O secretário de Estado Correia da Silva, vai para quase um ano, condenou o Observatório do Turismo à morte pelo garrote que é a pior das mortes que um projecto pode ter, sobretudo quando a pena é executada pela política encapuzada. Correia da Silva lançou publicamente um acusatório contra o Observatório e, implicitamente, contra os investigadores que o compunham e as instituições que eram, em última análise, o respaldo científico da iniciativa, no caso a Universidade do Algarve e a Universidade de Aveiro. Disse esse secretário de Estado que o Observatório não tinha feito nada na vida e que nenhuns resultados tinha produzido. Cedo me pareceu que Correia da Silva entrou pelo campo da irresponsabilidade política porque ele não fez avançar nenhuma prova consistente e nenhum argumento susceptível de discussão – atirou palavras para o ar. O secretário de Estado foi na onda de dissolver o que podia dissolver julgando que com isso agradaria certamente a Manuela Ferreira Leite. Foi uma triste cena essa a de Correia da Silva. Sei que muita gente desejará um «turismo à balda», sem avaliação estatística criteriosa, sem qualquer escrutínio relativamente às questões do ordenamento do território, sem observação do emprego, da actividade empresarial e, naturalmente, sem uma dissertação correcta da Qualidade (letra maiúscula, por favor!) do Turismo. Correia da Silva já devia ter pedido desculpas públicas do que disse, já devia ter emendado o que fez e já devia ter percebido que, como secretário de Estado, não podia ter brincado com coisas sérias. Um governante não pode andar e decidir na política como se fosse uma espécie de motar a desafiar a vida em sentido contrário nas auto-estradas. Voltarei à questão.

Carlos Albino

quarta-feira, 3 de março de 2004

SMS 43: E garantem-me que já há especialistas em construção de ruínas...

5 Março 2004

Pasmo: em plena cidade, uma casa sem passeio e portanto sobre a estrada, recebe um primeiro andar falso e estende mais por uns valentes metros quadrados. Licença? Para quê a licença se o proprietário é funcionário municipal? Tudo clandestino. O presidente deve saber, o fiscal fecha os olhos, o mamarracho ali fica para a posteridade... É claro que o dono disto se ri dos que, com todo o escrúpulo e zelo pela lei, aguardam há meses, anos, vários anos por alguma licença de obras.

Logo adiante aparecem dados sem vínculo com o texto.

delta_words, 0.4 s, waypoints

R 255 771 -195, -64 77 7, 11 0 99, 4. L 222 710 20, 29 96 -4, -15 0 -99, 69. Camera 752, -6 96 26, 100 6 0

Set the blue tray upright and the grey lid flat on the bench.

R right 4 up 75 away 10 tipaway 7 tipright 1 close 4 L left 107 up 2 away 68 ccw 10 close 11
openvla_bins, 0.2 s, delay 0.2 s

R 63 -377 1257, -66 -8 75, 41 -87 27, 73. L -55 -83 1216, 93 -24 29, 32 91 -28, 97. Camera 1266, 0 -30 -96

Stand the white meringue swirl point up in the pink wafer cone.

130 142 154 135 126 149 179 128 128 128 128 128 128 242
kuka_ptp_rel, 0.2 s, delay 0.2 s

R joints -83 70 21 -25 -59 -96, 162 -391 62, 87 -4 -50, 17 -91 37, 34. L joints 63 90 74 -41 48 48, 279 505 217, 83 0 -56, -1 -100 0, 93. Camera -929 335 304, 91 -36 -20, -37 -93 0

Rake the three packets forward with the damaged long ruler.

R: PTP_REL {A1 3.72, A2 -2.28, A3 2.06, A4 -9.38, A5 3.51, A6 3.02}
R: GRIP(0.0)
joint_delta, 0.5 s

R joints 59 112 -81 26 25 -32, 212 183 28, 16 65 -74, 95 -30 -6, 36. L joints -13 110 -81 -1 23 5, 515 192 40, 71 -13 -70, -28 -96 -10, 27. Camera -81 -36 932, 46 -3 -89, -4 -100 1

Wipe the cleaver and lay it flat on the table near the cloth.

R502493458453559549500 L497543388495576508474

E aquela casa mesmo à beira da estrada? Bem, essa recebe dois andares. Também sem qualquer licença. Tudo clandestino. Os da junta encolhem os ombros, a carrinha do fiscal passa sem travar. Para quê travar? Ou não é verdade que, uns cinquenta metros abaixo, um antigo e exíguo salão de baile deu em vasto armazém de alfarroba, com mais cinco metros para cima, um enorme portão de ferro em vez da velha portinha e o dono a rir-se? Não tinha ele, mesmo em frente ocupado metade de uma via pública para idêntica façanha clandestina? Para quê licença?

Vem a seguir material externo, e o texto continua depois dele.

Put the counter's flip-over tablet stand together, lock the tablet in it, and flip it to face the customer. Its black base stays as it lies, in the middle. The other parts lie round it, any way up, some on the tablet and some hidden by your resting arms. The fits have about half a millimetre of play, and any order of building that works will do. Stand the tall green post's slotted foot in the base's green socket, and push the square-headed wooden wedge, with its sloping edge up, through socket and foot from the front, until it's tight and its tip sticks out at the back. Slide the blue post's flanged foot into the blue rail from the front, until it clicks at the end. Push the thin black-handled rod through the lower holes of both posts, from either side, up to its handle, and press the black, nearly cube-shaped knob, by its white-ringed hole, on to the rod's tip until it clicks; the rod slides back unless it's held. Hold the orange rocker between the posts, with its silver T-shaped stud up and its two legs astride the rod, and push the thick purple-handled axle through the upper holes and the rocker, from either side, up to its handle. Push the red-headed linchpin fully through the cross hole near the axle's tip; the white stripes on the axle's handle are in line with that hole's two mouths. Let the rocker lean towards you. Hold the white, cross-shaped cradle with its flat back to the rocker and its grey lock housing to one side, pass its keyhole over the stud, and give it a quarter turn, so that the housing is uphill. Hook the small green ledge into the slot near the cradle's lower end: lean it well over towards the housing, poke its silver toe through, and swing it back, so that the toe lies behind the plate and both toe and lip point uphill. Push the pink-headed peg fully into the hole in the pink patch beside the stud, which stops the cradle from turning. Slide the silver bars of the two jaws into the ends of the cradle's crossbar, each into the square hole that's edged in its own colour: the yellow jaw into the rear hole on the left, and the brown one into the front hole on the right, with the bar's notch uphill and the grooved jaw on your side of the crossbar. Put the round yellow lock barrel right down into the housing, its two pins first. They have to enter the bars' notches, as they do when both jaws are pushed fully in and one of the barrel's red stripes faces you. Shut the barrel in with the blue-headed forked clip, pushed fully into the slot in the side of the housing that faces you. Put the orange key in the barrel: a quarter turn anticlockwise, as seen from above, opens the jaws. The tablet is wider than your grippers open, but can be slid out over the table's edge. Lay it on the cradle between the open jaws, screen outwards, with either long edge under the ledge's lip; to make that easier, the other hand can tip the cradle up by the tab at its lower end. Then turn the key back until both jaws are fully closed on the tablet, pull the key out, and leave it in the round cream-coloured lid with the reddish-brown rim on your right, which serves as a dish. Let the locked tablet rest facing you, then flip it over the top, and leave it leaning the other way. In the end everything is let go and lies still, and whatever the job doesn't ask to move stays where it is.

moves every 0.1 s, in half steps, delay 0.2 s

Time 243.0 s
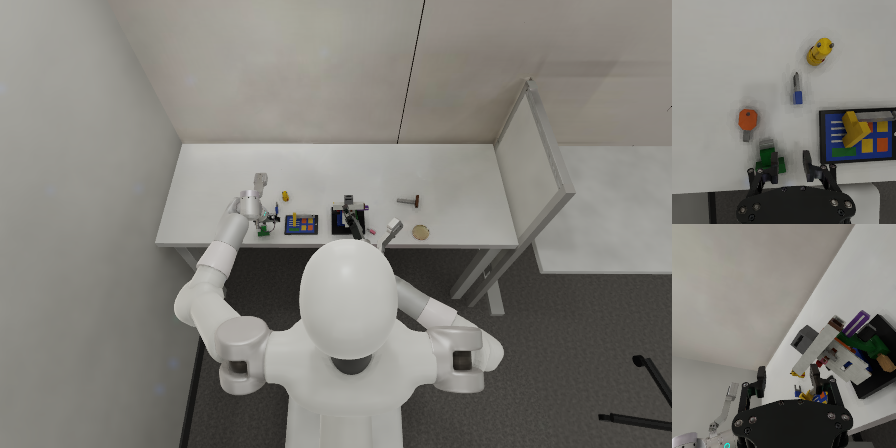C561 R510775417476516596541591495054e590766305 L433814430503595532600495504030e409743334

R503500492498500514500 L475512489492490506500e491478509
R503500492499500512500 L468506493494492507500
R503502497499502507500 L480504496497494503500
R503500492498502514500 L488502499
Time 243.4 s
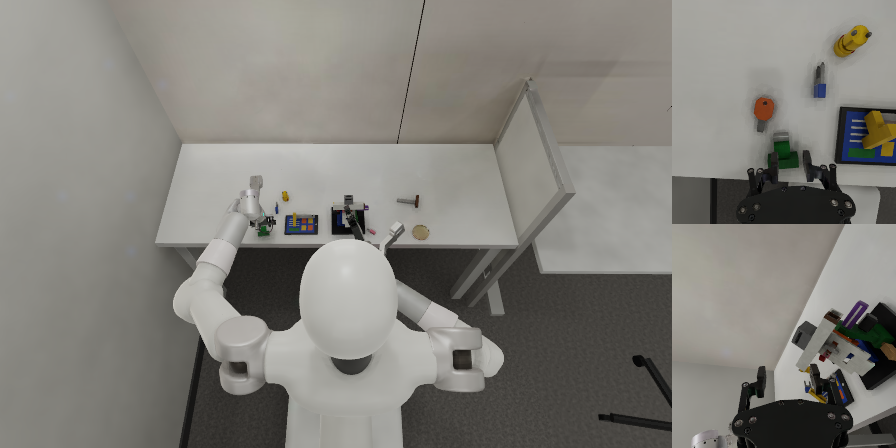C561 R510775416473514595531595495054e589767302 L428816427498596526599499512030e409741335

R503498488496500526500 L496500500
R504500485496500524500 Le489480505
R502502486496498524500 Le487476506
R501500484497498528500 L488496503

Estes são apenas dois exemplos de como o Algarve das obras clandestinas está a tornar-se insuportável. São exemplos miúdos, porque há também os graúdos! Sim, os graúdos em quem ninguém pode tocar no receio de represálias na próxima campanha eleitoral...

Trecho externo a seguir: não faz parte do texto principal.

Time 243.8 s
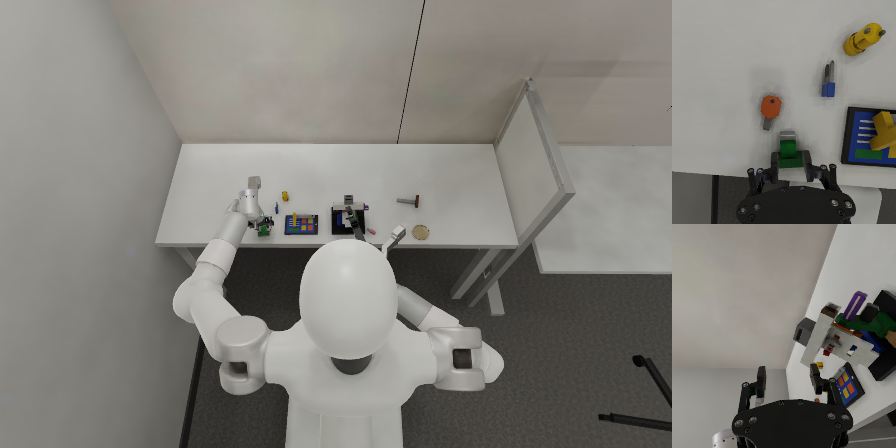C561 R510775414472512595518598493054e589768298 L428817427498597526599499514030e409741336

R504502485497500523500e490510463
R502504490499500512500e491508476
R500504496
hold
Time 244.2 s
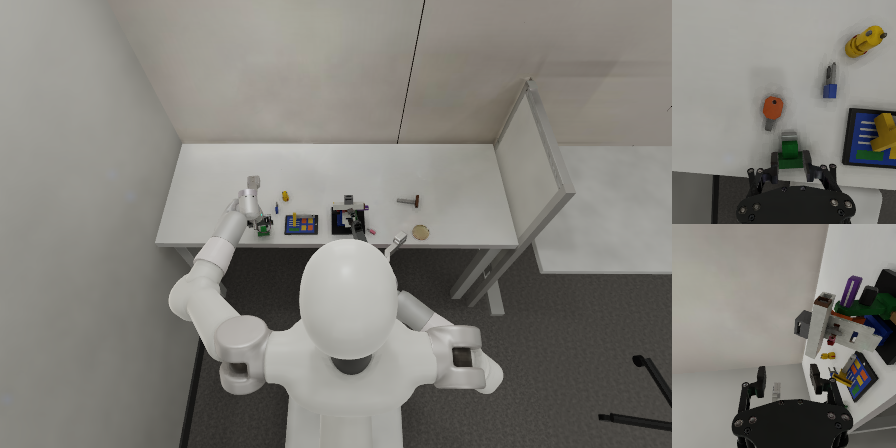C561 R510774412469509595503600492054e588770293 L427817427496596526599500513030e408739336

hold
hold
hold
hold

E garantem-me que há já por aí firmas «especializadas» em construção de ruínas em lugares ermos, seja em terrenos só de lavoura ou mesmo em encosta íngreme de pedras! Tudo para que a ilegalidade das obras, com esse passe de mágica, se torne – imaginem – legal!

Neste panorama de ilegalidades monstruosas - em que tanto os decisores cá de baixo mas que, nas câmaras, condicionam os decisores lá de cima, como os fiscais de rua que a olhos vistos enriquecem sem justa causa, tornam obviamente obrigatório o perdão imediato a qualquer GNR de trânsito apanhado com uma perna de fora no quartel de Albufeira - o cumprimento da lei, para o cidadão que queira ser íntegro, acaba por se transformar numa punição. Numa injusta e irremediável punição.

E o curioso é que não há campanha eleitoral local, desde Aljezur a Alcoutim e entre Castro Marim e Vila do Bispo, que nos últimos trinta anos não tenha sido feita «contra a corrupção»... Perante tanta honestidade não me curvo apenas – faço uma circunferência!